PolyMage: Automatic Optimization for Image Processing Pipelines

This paper presents the design and implementation of PolyMage, a domain-specific language and compiler for image processing pipelines. An image processing pipeline can be viewed as a graph of interconnected stages which process images successively. Each stage typically performs one of point-wise, stencil, reduction or data-dependent operations on image pixels. Individual stages in a pipeline typically exhibit abundant data parallelism that can be exploited with relative ease. However, the stages also require high memory bandwidth preventing effective utilization of parallelism available on modern architectures. For applications that demand high performance, the traditional options are to use optimized libraries like OpenCV or to optimize manually. While using libraries precludes optimization across library routines, manual optimization accounting for both parallelism and locality is very tedious. The focus of our system, PolyMage, is on automatically generating high-performance implementations of image processing pipelines expressed in a high-level declarative language. Our optimization approach primarily relies on the transformation and code generation capabilities of the polyhedral compiler framework. To the best of our knowledge, this is the first model-driven compiler for image processing pipelines that performs complex fusion, tiling, and storage optimization automatically. Experimental results on a modern multicore system show that the performance achieved by our automatic approach is up to 1.81x better than that achieved through manual tuning in Halide, a state-of-the-art language and compiler for image processing pipelines. For a camera raw image processing pipeline, our performance is comparable to that of a hand-tuned implementation.

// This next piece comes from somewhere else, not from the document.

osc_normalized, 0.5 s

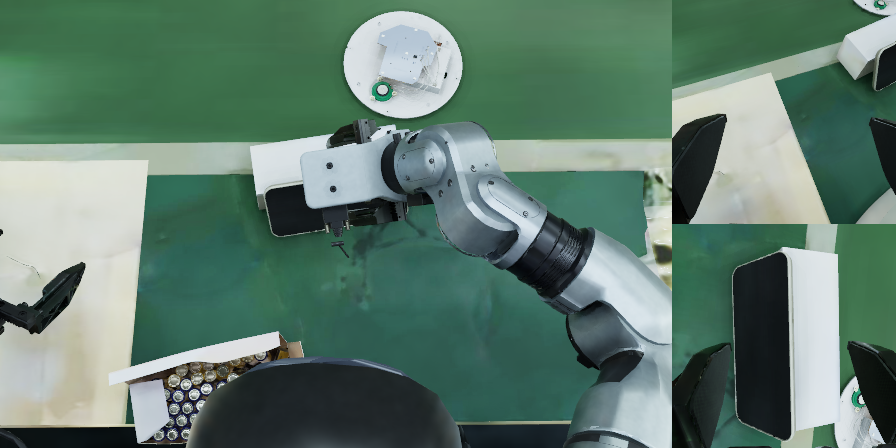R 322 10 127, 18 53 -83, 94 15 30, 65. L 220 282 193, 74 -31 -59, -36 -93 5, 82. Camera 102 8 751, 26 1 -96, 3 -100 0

SMO: An Integrated Approach to Intra-array and Inter-array Storage Optimization

The polyhedral model provides an expressive intermediate representation that is convenient for the analysis and subsequent transformation of affine loop nests. Several heuristics exist for achieving complex program transformations in this model. However, there is also considerable scope to utilize this model to tackle the problem of automatic memory footprint optimization. In this paper, we present a new automatic storage optimization technique which can be used to achieve both intra-array as well as inter-array storage reuse with a pre-determined schedule for the computation. Our approach works by finding statement-wise storage partitioning hyper planes that partition a unified global array space so that values with overlapping live ranges are not mapped to the same partition. Our heuristic is driven by a fourfold objective function which not only minimizes the dimensionality and storage requirements of arrays required for each high-level statement, but also maximizes inter statement storage reuse. The storage mappings obtained using our heuristic can be asymptotically better than those obtained by any existing technique. We implement our technique and demonstrate its practical impact by evaluating its effectiveness on several benchmarks chosen from the domains of image processing, stencil computations, and high-performance computing.